Reputation: 17
I'm trying to fit a MultiStraussHardcore interaction to one of the sample datatsets in spatstat (flu). I'm maintaining the same interaction and hardcore radius for all types and point patterns. I'm running the following block:
library(spatstat)
library("optimbase")
flusubset <- flu[1:4]
typelist <- lapply(lapply(flusubset$pattern, marks), levels)
stopifnot(length(unique(typelist))==1)
num_marks <- length(typelist[[1]])
iradii <- 50*ones(num_marks)
hradii <- 3*ones(num_marks)
Int <- anylist()
for (i in 1:dim(flusubset)[1]) {
Int[[i]] <- MultiStraussHard(iradii=iradii, hradii=hradii)
}
Int <- as.hyperframe(Int)
multmodel <- mppm(pattern ~ 1, data=flusubset, interaction=Int)

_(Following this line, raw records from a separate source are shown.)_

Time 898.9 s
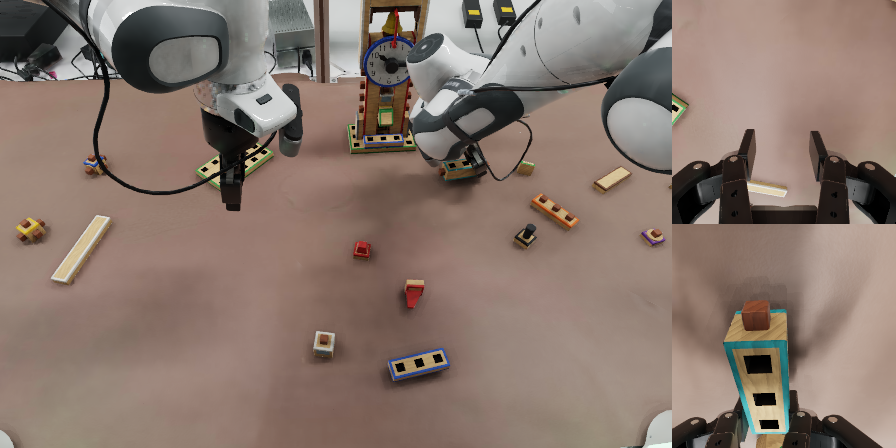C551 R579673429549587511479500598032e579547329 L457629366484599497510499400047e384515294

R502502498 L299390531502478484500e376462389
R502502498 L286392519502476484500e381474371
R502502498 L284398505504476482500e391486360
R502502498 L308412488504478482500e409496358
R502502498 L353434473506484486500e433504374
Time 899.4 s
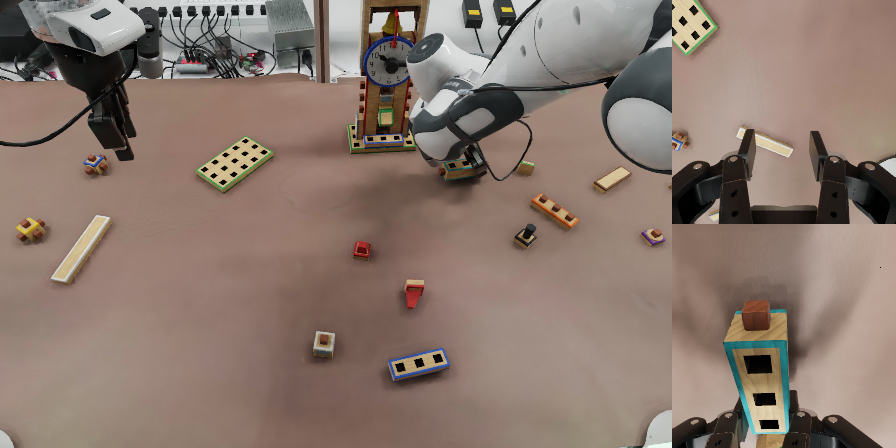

Each time I run mppm, I get the following error
Error in (function (d, tx, tu, par) : data and model do not have the same possible levels of marks
I've included the traceback, too.
12. stop("data and model do not have the same possible levels of marks")

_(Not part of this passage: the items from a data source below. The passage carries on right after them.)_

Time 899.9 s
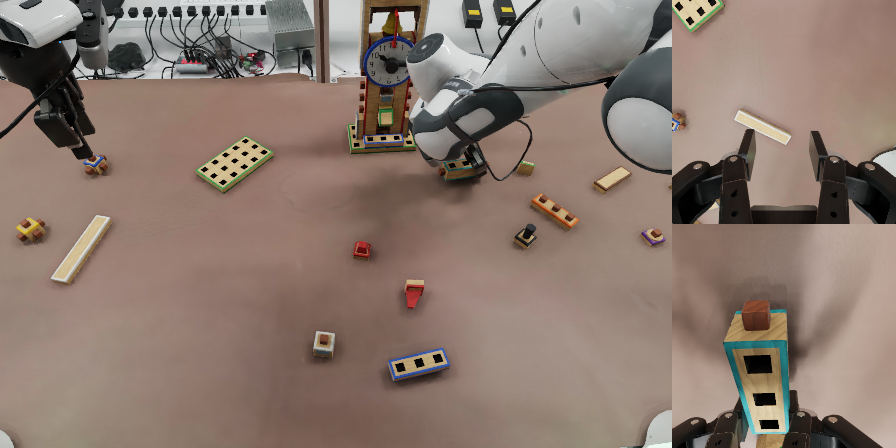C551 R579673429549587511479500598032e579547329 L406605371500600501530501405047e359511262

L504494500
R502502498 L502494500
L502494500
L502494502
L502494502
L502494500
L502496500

11. (function (d, tx, tu, par) { r <- par$iradii h <- par$hradii ...
10. do.call(fun, usedargs)
9. do.call.matched(pairpot, list(d = matrix(, 0, 0), tx = marks(X)[integer(0)], tu = marks(P)[integer(0)], par = potpars))
8. evalPairPotential(X, U, EqualPairs, pairpot, potpars, Reach)
7. evaluate(X, P, E, interaction$pot, interaction$par, correction = correction, splitInf = splitInf, ..., Reach = Reach, precomputed = precomputed, savecomputed = savecomputed)
6. evalInterEngine(X = X, P = P, E = E, interaction = interaction, correction = correction, splitInf = splitInf, ..., precomputed = precomputed, savecomputed = savecomputed)
5. evalInteraction(X, P, E, interaction, correction, ..., splitInf = splitInf, precomputed = precomputed, savecomputed = savecomputed)
4. mpl.prepare(Q, X, P, trend, interaction, covariates, want.trend, want.inter, correction, rbord, "quadrature points", callstring, subsetexpr = subsetexpr, allcovar = allcovar, precomputed = precomputed, savecomputed = savecomputed, covfunargs = covfunargs, weightfactor = weightfactor, ...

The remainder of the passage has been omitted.